These are particularly pernicious in an era of accelerating change, wherein the prior evidence is consistently likely to compose a fragmented of even fully defective picture of the future.
Given the risks that organizations and society in general face due to the rate and acceleration of change, along with increase in complexity, etc., we must undertake a systematic search for evidence, reliable evidence, and then interrogate it relentlessly in order to arrive at a reliable interpretation about what is real, as opposed to what we wish to be real.
The evidence I presented in Part 1 is intended to affirm the proposition that due to the confluence of five revolutions, the rate of change has raced beyond the capacity of most decision makers to grasp what’s going on, which of course prevents them from providing the leadership necessary to enable their organizations to successfully adapt. In Chapter 7 I contrasted the exponential rate of change, which I defined as reality, with the much slower rate of change that most companies can accommodate, which I described as the going-out-of-business curve.
Following this lesser curve inevitably puts governments and corporations into cycles of constant crisis management because they’re not anticipating change, but instead arguing about where to place the deck chairs as they careen into icebergs that they have failed to anticipate. This reactive dynamic is fully evident in every dimension of society, from the financial crises that are occurring with greater regularity in multiple countries, to the political and ideological, religious, and diplomatic crises that have degenerated into 50 civil wars across numerous regions and countries. The crises are certainly real – they directly and adversely affect millions of us, and billions more feel the impacts a bit less directly. And all of this leaves us with the uncomfortable feeling that our social systems are out of control, and that we don’t know what to do, accentuating the future shock/now shock that is pervasive.
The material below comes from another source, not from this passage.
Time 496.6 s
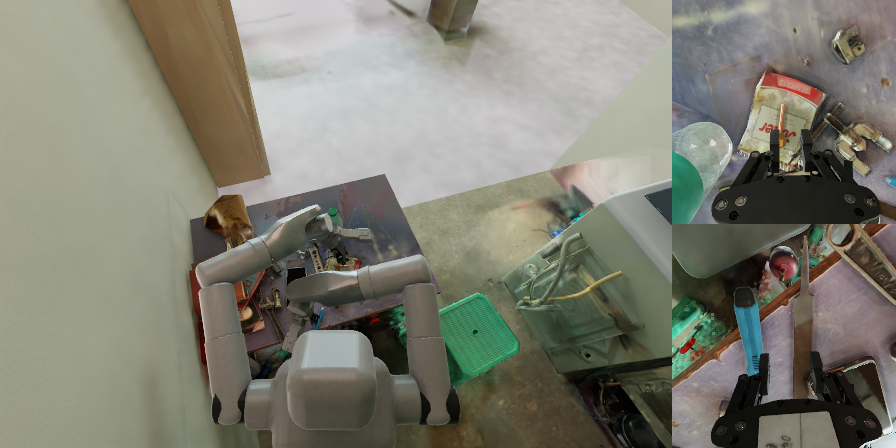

And while it’s difficult to envision a plausible scenario in which the speed of change slows down, it’s quite easy to see how change could continue to accelerate. Consequently, crises may worsen but are unlikely to lessen. It is more realistic and more prudent to anticipate that they will become more frequent and their impacts will become more significant. The turbulence, in short, will increase, and the demands on managers will increase commensurately.
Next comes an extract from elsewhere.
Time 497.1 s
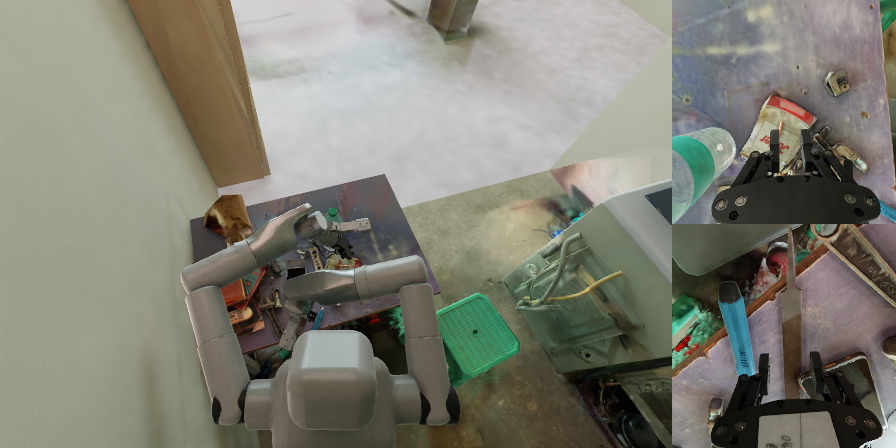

Despite the uncertainties, the proposition that we are in the midst of five revolutions does offer least the beginnings of a model, and as I mentioned above, we have to have a sound model if we’re going to manage effectively in any situation. Perhaps we already do know a lot about our future; we do certainly have a lot of insights about what to expect from the continuing advances of digital technology, and about the likely impacts of climate change in both moderate and more extreme cases, about the massive economic dislocation that the shift from fossil fuels will cause, about the continuing advance of urbanization and the consequent decline in the rate of population growth, and about the continuing tumult throughout human societies as we struggle to cope with everything that’s changing. We know a lot about them because we’re already experiencing them; that is, we already have a lot of evidence.
We also have a lot of guidance from the many visionaries who have traversed this ground ahead of us, many of which I mentioned in the previous chapter.
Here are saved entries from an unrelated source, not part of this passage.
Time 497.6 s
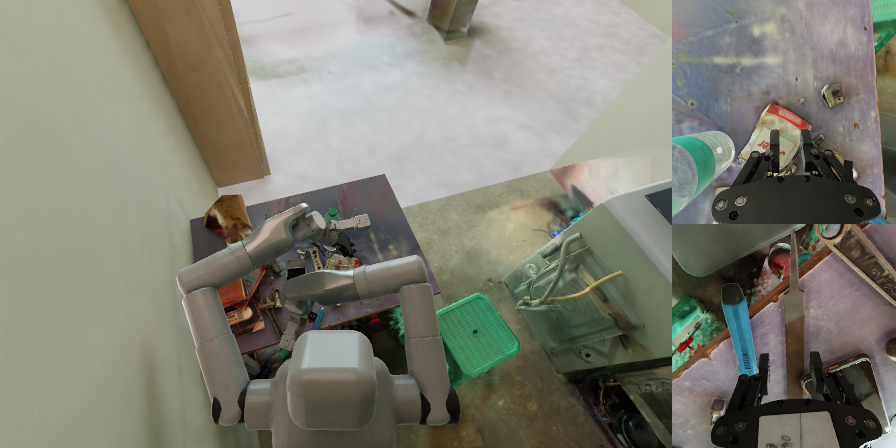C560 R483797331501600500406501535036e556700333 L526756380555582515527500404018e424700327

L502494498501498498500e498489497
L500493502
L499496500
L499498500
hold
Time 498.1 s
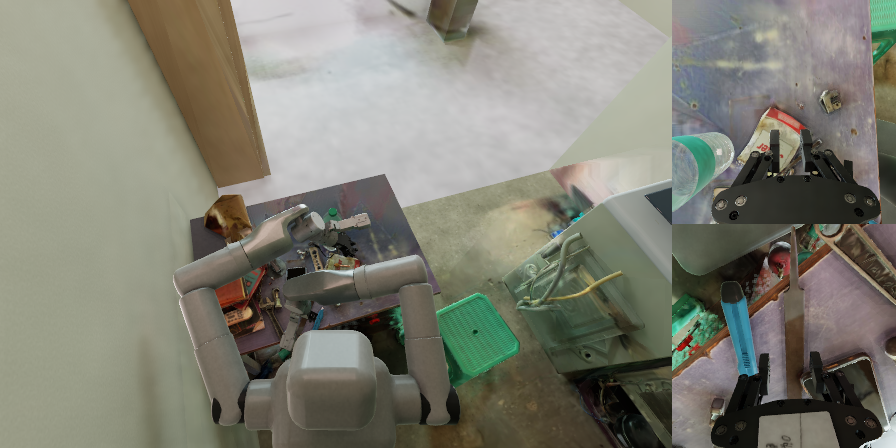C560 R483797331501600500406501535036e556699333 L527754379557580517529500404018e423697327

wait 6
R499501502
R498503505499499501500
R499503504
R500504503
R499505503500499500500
Prior to the global financial collapse of 2008, a number of insiders were quite outspoken in expressing concerns about the state of the American mortgage market, but few of them found much of an audience, and certainly none of them with Mr. Greenspan. For example, Ms. Brooksley Borne, an executive in the US Treasury Department, raised concerns about the subprime mortgage market at a number of meetings for which the complete record is available, and she was roundly criticized and even publicly humiliated for having the impudence to suggest that there was anything wrong. Such public humiliations are characteristic of the groupthink environment, in which it’s quite common for those with views contrary to the consensus opinion to be forced out of the conversation.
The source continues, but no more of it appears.